Code Monkey home page Code Monkey logo

online-realtime-action-recognition-based-on-openpose's Introduction

Online-Realtime-Action-Recognition-based-on-OpenPose

A skeleton-based real-time online action recognition project, classifying and recognizing base on framewise joints, which can be used for safety monitoring.. (The code comments are partly descibed in chinese)


Introduction

The pipline of this work is:

  • Realtime pose estimation by OpenPose;
  • Online human tracking for multi-people scenario by DeepSort algorithm;
  • Action recognition with DNN for each person based on single framewise joints detected from Openpose.

Dependencies

  • python >= 3.5
  • Opencv >= 3.4.1
  • sklearn
  • tensorflow & keras
  • numpy & scipy
  • pathlib

Required Installation

  • NVIDIA graphic card driver
  • CUDA toolkit (need to match the version of the driver)
  • CUDNN (need to match the version of the CUDA)
  • $ pip3 install tensorflow-gpu
  • $ git clone https://github.com/zonghan0904/Online-Realtime-Action-Recognition-based-on-OpenPose.git
  • Follow the installation instructions on README

Usage

  • Download the openpose VGG tf-model with command line ./download.sh(/Pose/graph_models/VGG_origin) or fork here, and place it under the corresponding folder; VGG_origin: training with the VGG net, as same as the CMU providing caffemodel, more accurate but slower, mobilenet_thin: training with the Mobilenet, much smaller than the origin VGG, faster but less accurate.
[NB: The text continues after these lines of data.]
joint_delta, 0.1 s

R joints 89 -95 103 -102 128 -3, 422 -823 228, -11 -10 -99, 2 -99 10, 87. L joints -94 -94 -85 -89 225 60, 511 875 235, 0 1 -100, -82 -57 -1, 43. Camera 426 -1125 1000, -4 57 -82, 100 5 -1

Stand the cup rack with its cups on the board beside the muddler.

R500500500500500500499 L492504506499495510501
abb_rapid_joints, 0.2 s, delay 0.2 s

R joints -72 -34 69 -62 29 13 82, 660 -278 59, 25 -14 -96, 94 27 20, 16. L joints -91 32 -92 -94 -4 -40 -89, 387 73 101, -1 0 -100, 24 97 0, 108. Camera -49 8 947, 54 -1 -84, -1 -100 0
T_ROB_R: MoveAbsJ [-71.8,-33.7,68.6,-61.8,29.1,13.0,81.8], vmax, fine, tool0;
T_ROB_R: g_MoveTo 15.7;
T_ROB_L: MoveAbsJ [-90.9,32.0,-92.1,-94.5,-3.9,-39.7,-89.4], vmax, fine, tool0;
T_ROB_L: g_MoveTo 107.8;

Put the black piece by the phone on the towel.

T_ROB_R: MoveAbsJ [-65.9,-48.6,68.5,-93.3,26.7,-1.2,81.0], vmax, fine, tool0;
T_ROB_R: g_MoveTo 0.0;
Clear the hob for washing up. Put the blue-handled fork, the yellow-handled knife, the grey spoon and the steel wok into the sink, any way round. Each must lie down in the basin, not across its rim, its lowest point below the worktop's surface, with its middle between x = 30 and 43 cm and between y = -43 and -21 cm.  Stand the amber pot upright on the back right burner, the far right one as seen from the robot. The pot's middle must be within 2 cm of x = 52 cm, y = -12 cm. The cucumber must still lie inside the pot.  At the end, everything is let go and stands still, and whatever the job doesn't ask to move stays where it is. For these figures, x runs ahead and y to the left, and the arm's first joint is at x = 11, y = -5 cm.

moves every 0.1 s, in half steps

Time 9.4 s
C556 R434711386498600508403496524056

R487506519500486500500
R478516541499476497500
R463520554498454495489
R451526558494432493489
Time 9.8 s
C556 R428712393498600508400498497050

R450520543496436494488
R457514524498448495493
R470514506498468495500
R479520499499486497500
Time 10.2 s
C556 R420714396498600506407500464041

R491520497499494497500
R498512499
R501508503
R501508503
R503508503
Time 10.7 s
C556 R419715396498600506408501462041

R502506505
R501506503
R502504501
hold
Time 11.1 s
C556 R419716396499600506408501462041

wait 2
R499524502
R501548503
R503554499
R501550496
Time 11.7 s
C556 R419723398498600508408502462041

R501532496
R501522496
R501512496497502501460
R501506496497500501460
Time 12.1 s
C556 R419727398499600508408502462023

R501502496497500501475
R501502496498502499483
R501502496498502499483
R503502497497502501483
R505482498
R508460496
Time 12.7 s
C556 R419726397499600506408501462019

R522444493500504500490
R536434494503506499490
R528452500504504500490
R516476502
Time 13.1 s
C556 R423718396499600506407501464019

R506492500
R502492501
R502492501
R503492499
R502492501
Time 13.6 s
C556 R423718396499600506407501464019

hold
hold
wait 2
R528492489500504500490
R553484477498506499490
However, Please attention that the Action Dataset in this repo is collected along with the VGG model running.

For WebCam

  • python save_video.py, it will start the webcam and save the video.
  • python collect_data.py, it will start the webcam and generate the joints data (training data) per frame as a txt file. (you can choose to test video with command python collect_data.py --video=test.mp4)
  • python test_webcam.py, it will start the webcam and classify actions. (you can choose to test video with command python test_webcam.py --video=test.mp4)

For AE450

  • python test_AE450.py, it will start AE450 and classify actions.

Training with own dataset

  • prepare data(actions) by running collect_data.py, the origin data will be saved as a .txt.
  • transforming the .txt to .csv, you can use EXCEL to do this.
  • do the training with the traing.py in Action/training/, remember to change the action_enum and output-layer of model.

檢核項目

※因為Human3.6m資料集需要至Human3.6M註冊審核才能下載,因為審核至今仍未通過,因此訓練與驗證皆使用自製資料集進行,之前的進度報告已有提過

  • 輸出資料種類包含:

    • 坐著
    • 揮手
    • 跌倒
    • 其他(無分類)
  • 驗收靜態 100 frame 姿態辨識

    • 坐著 sit
      • frame 72 判斷成 others
      • frame 73~74 判斷成 fall_down
      • 準確性: 97%
    • 揮手 wave
      • frame 21~23 判斷成 others
      • frame 37~38 判斷成 others
      • frame 55 判斷成 others
      • 準確性: 92%
    • 跌倒 fall_down
      • frame 23 判斷成 sit
      • frame 26 判斷成 sit
      • frame 63 判斷成 wave
      • frame 74 判斷成 wave
      • frame 89 判斷成 sit
      • 準確性: 95%
    • 其他(無分類) others
      • 準確性: 100%
    • 輸出資料頻率可參考影片右上角,平均頻率有高於10Hz

Documents

For AE450

Subscribe

  • ROS Topic of raw image: /camera0/color/image_raw
  • ROS Topic of depth image: /camera0/aligned_depth_to_color/image_raw (the default height and default width of the depth image are not the same as raw image, ==need to be aligned== with roslaunch realsense2_camera rs_camera.launch align_depth:=true)

Publish

  • ROS Topic of results image: /ae450/image/color
  • ROS Topic of ROI: /ae450/image/roi (set x_offset=pixel_x, set y_offset=pixel_y, set heigh=depth)

How to Train?

  1. 根據需要辨識的動作種類拍攝影片,如下圖所示,假設需要辨識4種分類,那麼至少需要拍攝4種分類的影片,每種動作分類的影片最好符合下列條件:

    • 單一被拍攝者,出現多重被拍攝者會影響到後續訓練資料集的蒐集
    • 背景盡量較單純,避免OpenPose錯誤偵測到joint而影響到後續訓練資料集的蒐集
    • 被拍攝者應盡量平均出現在影像的各個位置或不同角度

  2. 執行 python collect_data.py --video={動作類別}.mp4 可以生成被拍攝者在影片中所有執行該類別動作時的joint data,而該joint data會以與影片同名字的txt形式產生

  3. empty_data.csv作為樣板複製一份ncrl_data_reduced.csv,將所有的txt檔改檔名成csv檔並將內容依序複製貼上到ncrl_data_reduced.csv上的A欄至AJ欄,並在AK欄填上該動作類別的數字代號,該代號是自己定義。(坐著的影片類別為0,揮手的影片類別為1,跌倒的影片類別為2,其他的影片類別為3),除此之外,請刪除row和row之間的空白的部份,此部份是因為OpenPose在當下frame未偵測出joint data造成的,可使用圖表的filter功能刪除

  4. 若各個csv檔的AL欄後的欄位有值出現,那是因為OpenPose在當下frame若偵測出多個人或是誤判偵測出多個人,則會產生不只一組joint data,請不要複製到ncrl_data_reduced.csv (只有ncrl_data_reduced.csv的A欄至AK欄會有值,其他欄位不能有值)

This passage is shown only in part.